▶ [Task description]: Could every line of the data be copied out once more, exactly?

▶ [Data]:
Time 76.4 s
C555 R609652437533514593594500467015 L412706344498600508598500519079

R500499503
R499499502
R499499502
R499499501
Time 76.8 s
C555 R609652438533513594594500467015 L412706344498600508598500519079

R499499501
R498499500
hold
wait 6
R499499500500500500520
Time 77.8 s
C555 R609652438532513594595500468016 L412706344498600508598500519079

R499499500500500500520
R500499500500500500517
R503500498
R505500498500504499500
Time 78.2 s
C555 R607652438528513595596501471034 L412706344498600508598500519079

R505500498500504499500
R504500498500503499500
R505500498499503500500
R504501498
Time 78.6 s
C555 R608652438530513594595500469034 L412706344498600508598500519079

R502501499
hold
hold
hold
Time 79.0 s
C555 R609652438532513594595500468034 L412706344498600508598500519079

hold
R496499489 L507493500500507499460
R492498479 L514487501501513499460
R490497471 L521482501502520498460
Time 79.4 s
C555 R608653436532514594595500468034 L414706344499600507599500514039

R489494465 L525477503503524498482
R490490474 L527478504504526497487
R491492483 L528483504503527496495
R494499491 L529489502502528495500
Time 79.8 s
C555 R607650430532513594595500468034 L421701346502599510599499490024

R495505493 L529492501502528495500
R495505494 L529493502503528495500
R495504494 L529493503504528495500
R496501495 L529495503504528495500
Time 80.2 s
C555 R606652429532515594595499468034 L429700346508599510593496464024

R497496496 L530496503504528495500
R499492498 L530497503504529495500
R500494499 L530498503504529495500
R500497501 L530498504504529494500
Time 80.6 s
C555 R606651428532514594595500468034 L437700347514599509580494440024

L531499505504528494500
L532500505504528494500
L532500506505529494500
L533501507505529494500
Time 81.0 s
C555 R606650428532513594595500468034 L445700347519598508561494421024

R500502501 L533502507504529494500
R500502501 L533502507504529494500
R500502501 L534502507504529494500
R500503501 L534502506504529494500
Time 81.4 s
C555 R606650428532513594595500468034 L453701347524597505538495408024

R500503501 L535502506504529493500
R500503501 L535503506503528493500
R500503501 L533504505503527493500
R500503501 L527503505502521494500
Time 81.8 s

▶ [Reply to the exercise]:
Time 76.4 s
C555 R609652437533514593594500467015 L412706344498600508598500519079

R500499503
R499499502
R499499502
R499499501
Time 76.8 s
C555 R609652438533513594594500467015 L412706344498600508598500519079

R499499501
R498499500
hold
wait 6
R499499500500500500520
Time 77.8 s
C555 R609652438532513594595500468016 L412706344498600508598500519079

R499499500500500500520
R500499500500500500517
R503500498
R505500498500504499500
Time 78.2 s
C555 R607652438528513595596501471034 L412706344498600508598500519079

R505500498500504499500
R504500498500503499500
R505500498499503500500
R504501498
Time 78.6 s
C555 R608652438530513594595500469034 L412706344498600508598500519079

R502501499
hold
hold
hold
Time 79.0 s
C555 R609652438532513594595500468034 L412706344498600508598500519079

hold
R496499489 L507493500500507499460
R492498479 L514487501501513499460
R490497471 L521482501502520498460
Time 79.4 s
C555 R608653436532514594595500468034 L414706344499600507599500514039

R489494465 L525477503503524498482
R490490474 L527478504504526497487
R491492483 L528483504503527496495
R494499491 L529489502502528495500
Time 79.8 s
C555 R607650430532513594595500468034 L421701346502599510599499490024

R495505493 L529492501502528495500
R495505494 L529493502503528495500
R495504494 L529493503504528495500
R496501495 L529495503504528495500
Time 80.2 s
C555 R606652429532515594595499468034 L429700346508599510593496464024

R497496496 L530496503504528495500
R499492498 L530497503504529495500
R500494499 L530498503504529495500
R500497501 L530498504504529494500
Time 80.6 s
C555 R606651428532514594595500468034 L437700347514599509580494440024

L531499505504528494500
L532500505504528494500
L532500506505529494500
L533501507505529494500
Time 81.0 s
C555 R606650428532513594595500468034 L445700347519598508561494421024

R500502501 L533502507504529494500
R500502501 L533502507504529494500
R500502501 L534502507504529494500
R500503501 L534502506504529494500
Time 81.4 s
C555 R606650428532513594595500468034 L453701347524597505538495408024

R500503501 L535502506504529493500
R500503501 L535503506503528493500
R500503501 L533504505503527493500
R500503501 L527503505502521494500
Time 81.8 s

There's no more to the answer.